Does Granola join meetings as a visible participant?
No. Granola captures audio directly from your device without joining as a participant in your meeting platform. Participants do not see a "Notetaker" in the participant list and no recording announcement is triggered, as detailed in Granola's in-meeting notice documentation.
How does AI enhancement work without replacing my own judgment?
You jot rough notes during the call to mark what matters, then Granola uses those notes as a guide to pull relevant quotes and context from the transcript. Your notes appear in black and AI additions appear in gray, ensuring the result reflects your priorities rather than a generic summary, as explained in the AI-enhanced notes documentation.
Is Granola secure enough for confidential executive search conversations?
Granola is SOC 2 Type 2 certified and GDPR compliant. Audio is deleted immediately after transcription with no recordings stored, and third-party AI providers are contractually prohibited from training on user data. Users can opt out of AI model training in settings.
Can I query across multiple candidate or client conversations at once?

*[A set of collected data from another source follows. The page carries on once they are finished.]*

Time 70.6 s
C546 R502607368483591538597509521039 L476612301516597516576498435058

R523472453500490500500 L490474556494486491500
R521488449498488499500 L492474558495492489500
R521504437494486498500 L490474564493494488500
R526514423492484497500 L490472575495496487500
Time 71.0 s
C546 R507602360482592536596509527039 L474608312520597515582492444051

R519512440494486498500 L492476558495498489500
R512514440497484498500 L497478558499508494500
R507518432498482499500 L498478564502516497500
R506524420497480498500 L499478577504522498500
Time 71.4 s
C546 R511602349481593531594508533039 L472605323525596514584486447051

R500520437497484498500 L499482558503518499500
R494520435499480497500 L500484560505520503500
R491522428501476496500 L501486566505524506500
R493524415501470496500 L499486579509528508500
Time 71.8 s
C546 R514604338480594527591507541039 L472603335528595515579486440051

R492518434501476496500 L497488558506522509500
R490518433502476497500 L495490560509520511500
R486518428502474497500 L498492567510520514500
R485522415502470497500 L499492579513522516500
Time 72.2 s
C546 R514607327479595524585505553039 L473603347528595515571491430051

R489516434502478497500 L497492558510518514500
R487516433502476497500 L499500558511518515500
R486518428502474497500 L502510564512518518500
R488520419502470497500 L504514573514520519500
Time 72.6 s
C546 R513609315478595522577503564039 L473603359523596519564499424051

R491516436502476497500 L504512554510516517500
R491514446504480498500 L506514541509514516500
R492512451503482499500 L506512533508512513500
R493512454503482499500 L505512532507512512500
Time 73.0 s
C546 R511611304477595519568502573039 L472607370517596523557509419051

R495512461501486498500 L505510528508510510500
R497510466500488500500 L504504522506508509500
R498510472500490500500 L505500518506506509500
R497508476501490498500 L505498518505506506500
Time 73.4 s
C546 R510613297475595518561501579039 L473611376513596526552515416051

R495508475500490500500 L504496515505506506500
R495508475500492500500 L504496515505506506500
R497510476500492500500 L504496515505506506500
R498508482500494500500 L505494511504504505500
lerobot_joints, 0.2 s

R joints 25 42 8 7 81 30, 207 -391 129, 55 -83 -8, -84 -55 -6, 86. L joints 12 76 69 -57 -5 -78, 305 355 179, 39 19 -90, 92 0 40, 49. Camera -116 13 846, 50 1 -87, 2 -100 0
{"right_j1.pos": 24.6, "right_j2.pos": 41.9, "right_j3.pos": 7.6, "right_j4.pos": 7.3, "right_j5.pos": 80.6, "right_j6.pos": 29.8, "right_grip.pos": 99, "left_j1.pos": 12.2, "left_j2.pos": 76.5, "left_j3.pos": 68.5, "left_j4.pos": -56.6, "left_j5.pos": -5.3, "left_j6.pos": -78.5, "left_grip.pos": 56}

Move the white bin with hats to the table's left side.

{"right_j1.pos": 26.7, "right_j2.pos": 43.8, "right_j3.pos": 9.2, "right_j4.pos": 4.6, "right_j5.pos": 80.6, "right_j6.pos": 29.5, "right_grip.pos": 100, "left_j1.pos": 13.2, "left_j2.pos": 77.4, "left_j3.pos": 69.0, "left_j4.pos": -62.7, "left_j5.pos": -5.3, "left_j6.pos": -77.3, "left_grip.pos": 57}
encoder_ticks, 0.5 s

Yes. On Business and Enterprise plans, Granola Chat queries across all meetings in a shared folder simultaneously, returning source-linked citations from specific conversations. You can ask "What did each stakeholder say about compensation expectations?" and get cited responses from every relevant call in that folder, as detailed in the chatting with your meetings guide.
Key terms glossary
Pre-meeting brief: A document that surfaces historical context from prior conversations to orient a participant before an upcoming call, distinct from a meeting agenda which lists topics to be discussed during the meeting itself.
AI-enhanced notes: The output produced when Granola uses your rough notes as a guide to pull relevant context and quotes from the transcript, with your original notes remaining in black and AI additions displayed in gray for easy editing.
Device audio capture: The method Granola uses to transcribe meetings by accessing your computer's microphone and system audio directly, without joining the meeting as a visible participant on the call platform.
Human-in-the-loop enhancement: The process where your notes guide the AI output, ensuring that the resulting document reflects your judgment about what matters rather than a generic summary of all content discussed.
SOC 2 Type 2: An auditing standard developed by the American Institute of CPAs that confirms an organization maintains documented controls over customer data privacy and confidentiality, covering both design and operating effectiveness over a specified time period.
Folder-level query: A Granola Chat capability that searches across all meetings in a shared folder simultaneously, returning source-linked citations from specific conversations to answer questions about patterns, requirements, or commitments across an entire engagement.
Recipes: Pre-built saved prompts in Granola that process meeting content for specific workflows, such as extracting feature requests, generating follow-up emails, or producing candidate assessment summaries. The /Prep my day recipe automatically surfaces context from previous meetings before each upcoming call.
Institutional memory: The accumulated knowledge captured across an organization's meeting history, including candidate assessments, client requirements, and stakeholder views, that remains accessible and searchable after individual team members leave.